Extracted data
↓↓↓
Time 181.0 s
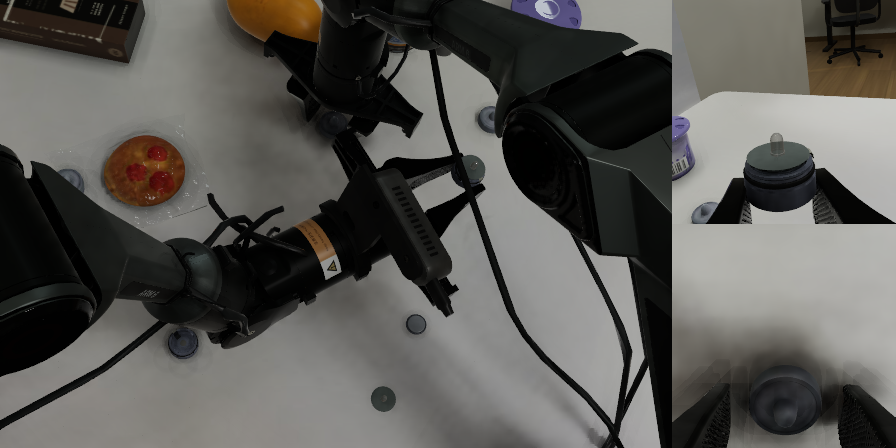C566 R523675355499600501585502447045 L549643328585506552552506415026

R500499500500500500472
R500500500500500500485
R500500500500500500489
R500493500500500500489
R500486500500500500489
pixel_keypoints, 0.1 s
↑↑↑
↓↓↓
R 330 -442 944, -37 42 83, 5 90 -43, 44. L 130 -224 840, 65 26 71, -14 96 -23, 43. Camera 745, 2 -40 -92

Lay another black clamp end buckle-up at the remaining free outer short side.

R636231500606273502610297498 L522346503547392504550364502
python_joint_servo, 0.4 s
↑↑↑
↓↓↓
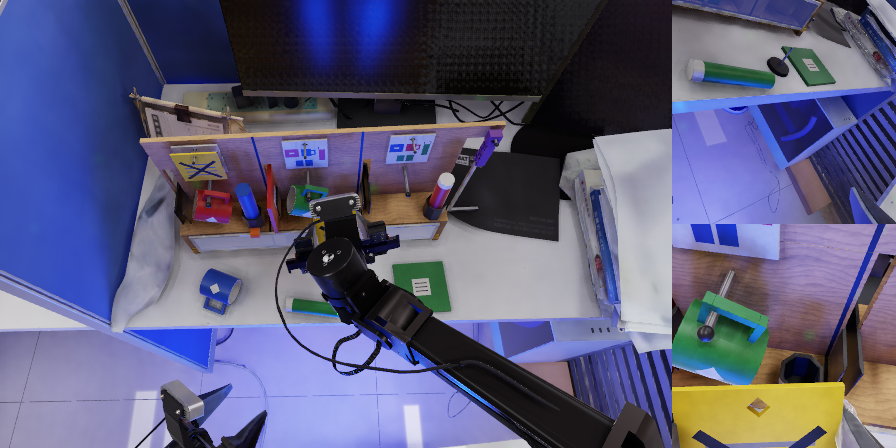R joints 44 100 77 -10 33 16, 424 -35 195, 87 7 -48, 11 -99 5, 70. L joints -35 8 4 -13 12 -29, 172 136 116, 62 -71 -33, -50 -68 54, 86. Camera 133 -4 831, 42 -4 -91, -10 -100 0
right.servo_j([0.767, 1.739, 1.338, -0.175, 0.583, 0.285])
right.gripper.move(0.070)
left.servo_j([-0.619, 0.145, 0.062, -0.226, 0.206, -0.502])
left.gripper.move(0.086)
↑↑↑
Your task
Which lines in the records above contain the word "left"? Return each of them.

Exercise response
left.servo_j([-0.619, 0.145, 0.062, -0.226, 0.206, -0.502])
left.gripper.move(0.086)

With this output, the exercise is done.